Dua orang pasien dirawat dalam sebuah kamar rumah sakit. Di kamar itu
hanya ada satu jendela. Adi yang menderita penyakit paru-paru kronis
menempati ranjang dekat jendela.
Setiap siang ia boleh duduk satu jam
untuk mengeringkan cairan dari paru-parunya. Sementara Joni penghuni
ranjang lain, harus berbaring sepanjang waktu akibat penyakit saraf
punggung. Setiap hari mereka saling menghibur dengan bertukar cerita
serta pengalaman hidup masing-masing.
Setiap kali Adi duduk
menghadap jendela, ia selalu menceritakan apa saja yang dilihatnya di
luar sana kepada rekan sekamarnya. Bahwa jendela itu menghadap taman di
tepi danau. Air danau yang jernih itu sesekali berpendar-pendar indah
lantaran gerakan kaki-kaki kawanan angsa yang berenang hilir mudik.

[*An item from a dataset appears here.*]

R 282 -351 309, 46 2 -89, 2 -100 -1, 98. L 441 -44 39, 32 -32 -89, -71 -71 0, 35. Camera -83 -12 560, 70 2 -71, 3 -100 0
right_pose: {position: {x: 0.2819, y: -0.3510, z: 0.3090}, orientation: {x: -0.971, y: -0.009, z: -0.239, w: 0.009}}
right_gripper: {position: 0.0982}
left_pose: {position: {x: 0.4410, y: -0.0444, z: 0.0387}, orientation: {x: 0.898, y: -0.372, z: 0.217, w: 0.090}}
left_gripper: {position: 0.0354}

Sambil memejamkan matanya Joni membayangkan betapa indahnya pemandangan
itu. Setiap hari cerita selalu berganti-ganti, sehingga Joni amat
terhibur. Meski hanya satu jam, semua itu mampu memperkaya batinnya.
Tiba-tiba pikiran jahat melintas di benak Joni. Mengapa hanya temannya
saja yang boleh melihat indahnya dunia, sementara dirinya tergolek tak
berdaya. Ini tidak adil!
Sejak saat itu hari demi hari pikiran Joni dihantui rasa iri. Ia bertekad suatu saat harus berada di dekat jendela. Malam itu Adi batuk-batuk. Cairan bercampur darah keluar dari mulut dan hidungnya. Napasnya terengah menahan sakit. Di keremangan malam, Joni melirik betapa sang teman sedang bertarung melawan maut. Toh, si Joni tak bergerak sedikit pun meraih tombol belnya untuk memanggil perawat. Padahal, ia bisa melakukan. Tidak sampai lima menit, bunyi batuk-batuk hilang. Suasana kamar yang gelap itu senyap.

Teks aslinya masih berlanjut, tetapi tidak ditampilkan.